Frank, the squad leader, was a family man and the father figure whom so many looked up to. Lay was the athlete and the fast learner who could figure anything out. Morris was a college boy who could take it as well as he could give it, and though he deployed late, he fit right in. Freeman was the martial artist who could do a hilarious Bill Cosby impression. Lopez, the nicest soldier anybody ever met, was always the first to help out. His smile never left his face, soldiers said.

As soldiers look to get on with their mission, they know they have each other but worry about the families back at Fort Drum, N.Y., and wish they could be there for them. Some wonder if they’re becoming part of a forgotten war.
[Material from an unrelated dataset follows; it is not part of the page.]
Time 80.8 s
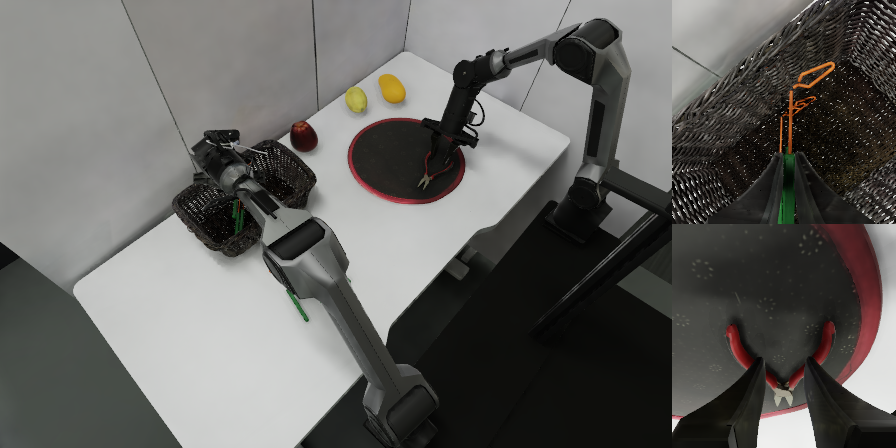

“People back home don’t even know we still got people dying out here,” 3rd Platoon’s Spc. Jordan McDaniel said.

The five soldiers from Company C were among seven NATO servicemembers killed in Afghanistan on Thursday, and their deaths follow the crash of a Chinook helicopter in Wardak province, where 30 U.S. servicemembers were killed.

But Company C is nothing if not resilient.

“It’s terrifying getting back in a vehicle after you’ve seen what can happen,” Eric Gregory, staff sergeant and 3rd Platoon senior squad leader, said. “Everyday we’re faced with a choice to take the hard right over the easy wrong. This platoon will not give up. They’re kicking.”

Insurgent attacks will not force them out, Gregory said.

“They want to crush our hopes. They want to demoralize us. It’s not working. Those are their tactics, but we’re still here, every day. Until we accomplish the mission, we’re not going anywhere.”


Soldiers from Company C and Scout Platoon, 1st Battalion, 32nd Infantry Regiment, 3rd Brigade Combat Team, 10th Mountain Division salute as soldiers killed in an improved explosive device strike are flown from Combat Outpost Nalgham to Kandahar Air Field in Afghanistan on August 11, 2011.